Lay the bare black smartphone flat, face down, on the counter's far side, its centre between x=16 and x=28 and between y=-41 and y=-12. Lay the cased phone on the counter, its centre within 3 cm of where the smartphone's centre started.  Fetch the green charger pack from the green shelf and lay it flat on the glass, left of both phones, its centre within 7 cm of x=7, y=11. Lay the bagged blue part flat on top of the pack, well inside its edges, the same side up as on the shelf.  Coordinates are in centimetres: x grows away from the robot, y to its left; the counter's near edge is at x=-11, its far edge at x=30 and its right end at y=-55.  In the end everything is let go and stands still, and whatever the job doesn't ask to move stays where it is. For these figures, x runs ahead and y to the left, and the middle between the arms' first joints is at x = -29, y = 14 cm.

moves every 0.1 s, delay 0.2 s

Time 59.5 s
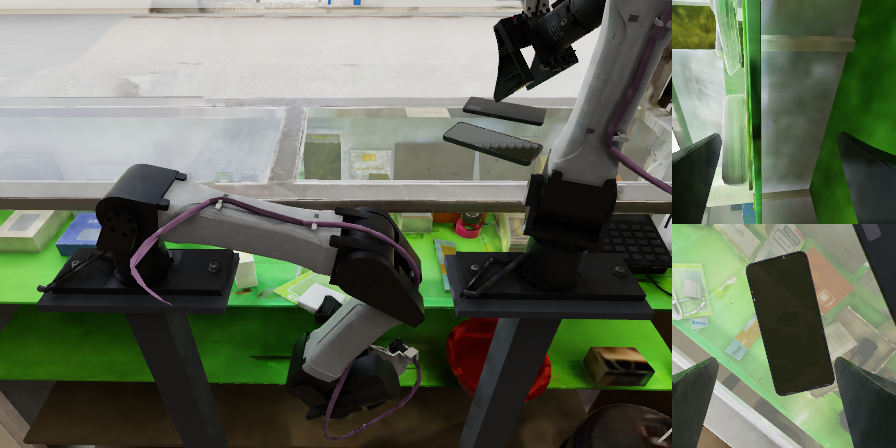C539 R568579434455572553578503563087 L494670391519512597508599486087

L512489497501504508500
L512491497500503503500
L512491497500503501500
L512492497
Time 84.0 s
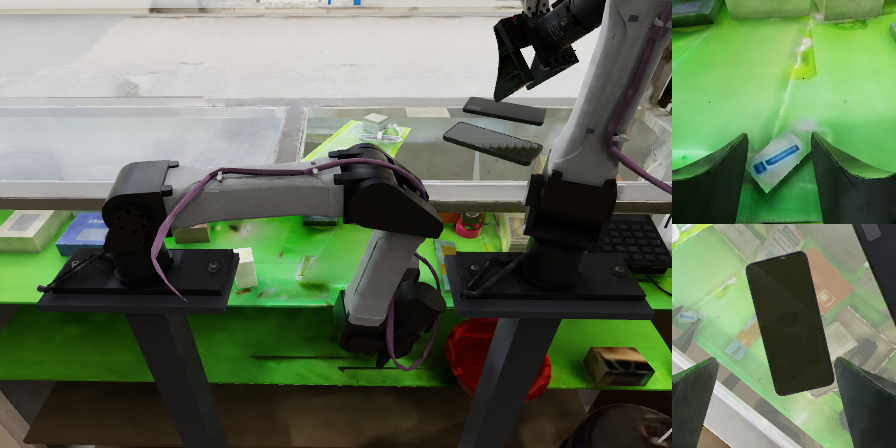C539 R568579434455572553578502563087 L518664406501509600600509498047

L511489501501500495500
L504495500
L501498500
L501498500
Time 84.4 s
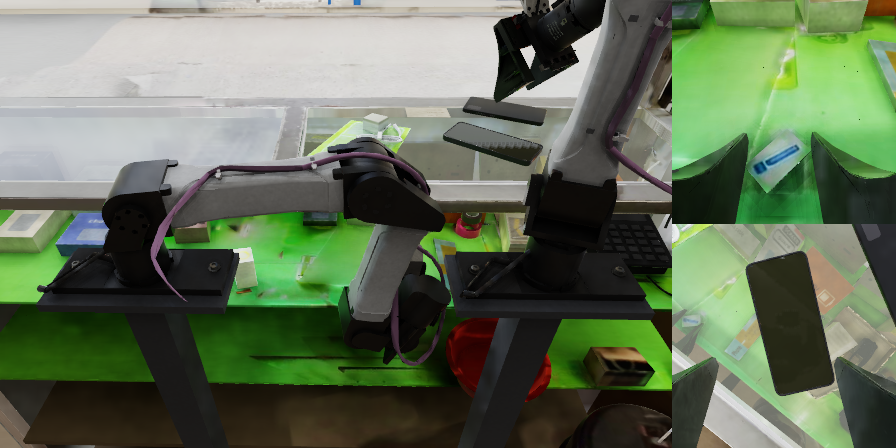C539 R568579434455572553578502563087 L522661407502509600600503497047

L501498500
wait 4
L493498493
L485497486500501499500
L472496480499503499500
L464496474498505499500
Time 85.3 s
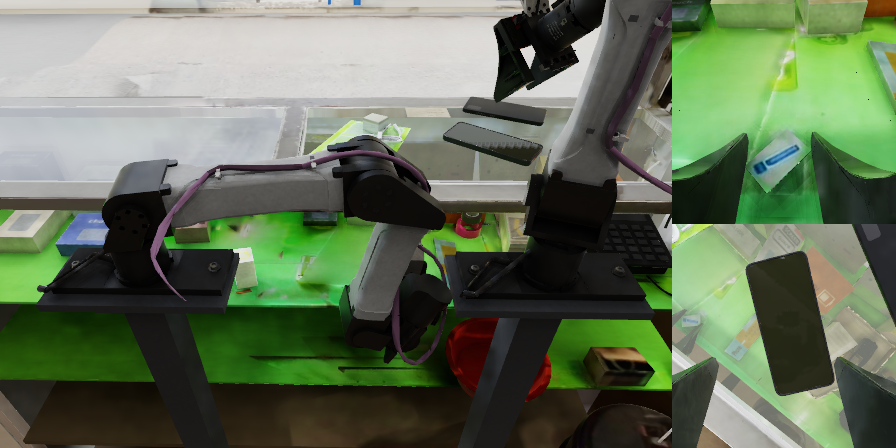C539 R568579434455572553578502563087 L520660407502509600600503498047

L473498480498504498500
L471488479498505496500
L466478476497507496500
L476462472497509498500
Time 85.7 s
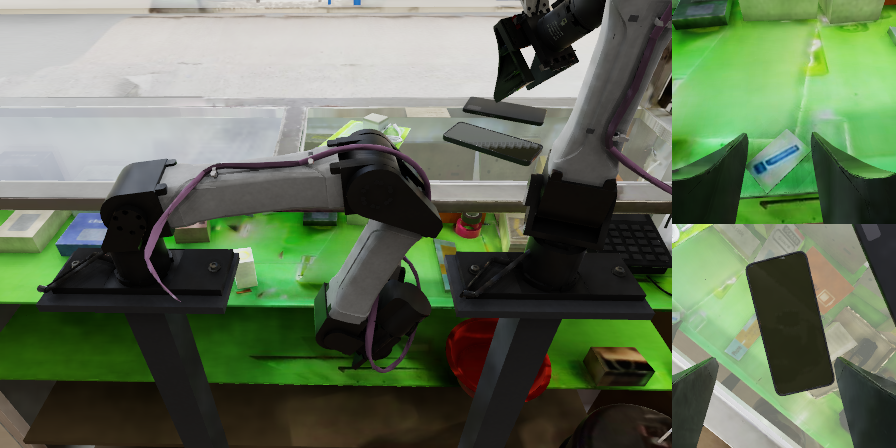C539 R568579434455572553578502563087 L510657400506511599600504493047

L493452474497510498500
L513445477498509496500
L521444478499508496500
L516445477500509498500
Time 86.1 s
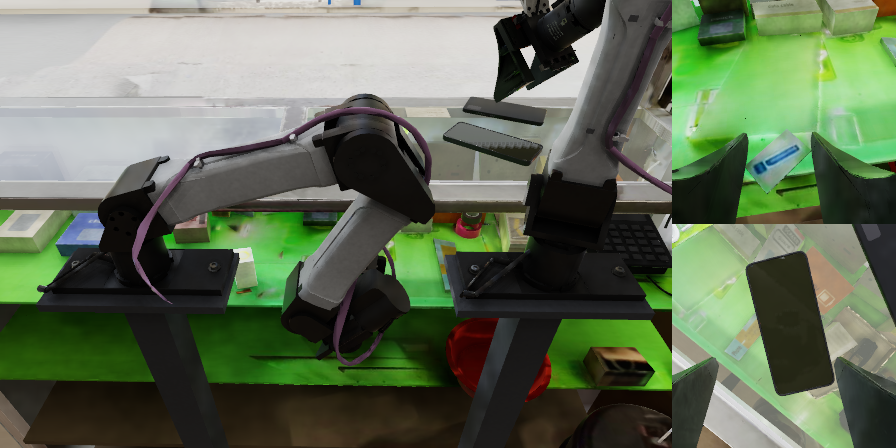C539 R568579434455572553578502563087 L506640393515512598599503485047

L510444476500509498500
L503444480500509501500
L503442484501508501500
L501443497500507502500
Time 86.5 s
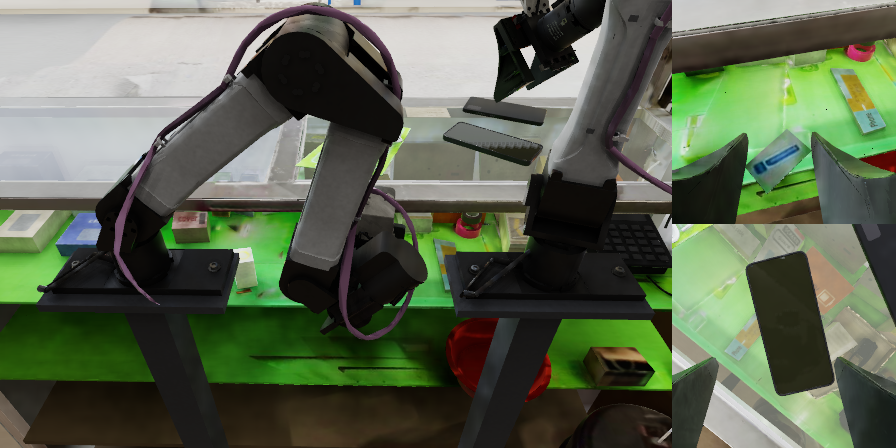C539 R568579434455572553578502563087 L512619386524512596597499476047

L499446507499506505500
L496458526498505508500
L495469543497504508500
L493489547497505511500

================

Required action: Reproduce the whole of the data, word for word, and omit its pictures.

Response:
Lay the bare black smartphone flat, face down, on the counter's far side, its centre between x=16 and x=28 and between y=-41 and y=-12. Lay the cased phone on the counter, its centre within 3 cm of where the smartphone's centre started.  Fetch the green charger pack from the green shelf and lay it flat on the glass, left of both phones, its centre within 7 cm of x=7, y=11. Lay the bagged blue part flat on top of the pack, well inside its edges, the same side up as on the shelf.  Coordinates are in centimetres: x grows away from the robot, y to its left; the counter's near edge is at x=-11, its far edge at x=30 and its right end at y=-55.  In the end everything is let go and stands still, and whatever the job doesn't ask to move stays where it is. For these figures, x runs ahead and y to the left, and the middle between the arms' first joints is at x = -29, y = 14 cm.

moves every 0.1 s, delay 0.2 s

Time 59.5 s
C539 R568579434455572553578503563087 L494670391519512597508599486087

L512489497501504508500
L512491497500503503500
L512491497500503501500
L512492497
Time 84.0 s
C539 R568579434455572553578502563087 L518664406501509600600509498047

L511489501501500495500
L504495500
L501498500
L501498500
Time 84.4 s
C539 R568579434455572553578502563087 L522661407502509600600503497047

L501498500
wait 4
L493498493
L485497486500501499500
L472496480499503499500
L464496474498505499500
Time 85.3 s
C539 R568579434455572553578502563087 L520660407502509600600503498047

L473498480498504498500
L471488479498505496500
L466478476497507496500
L476462472497509498500
Time 85.7 s
C539 R568579434455572553578502563087 L510657400506511599600504493047

L493452474497510498500
L513445477498509496500
L521444478499508496500
L516445477500509498500
Time 86.1 s
C539 R568579434455572553578502563087 L506640393515512598599503485047

L510444476500509498500
L503444480500509501500
L503442484501508501500
L501443497500507502500
Time 86.5 s
C539 R568579434455572553578502563087 L512619386524512596597499476047

L499446507499506505500
L496458526498505508500
L495469543497504508500
L493489547497505511500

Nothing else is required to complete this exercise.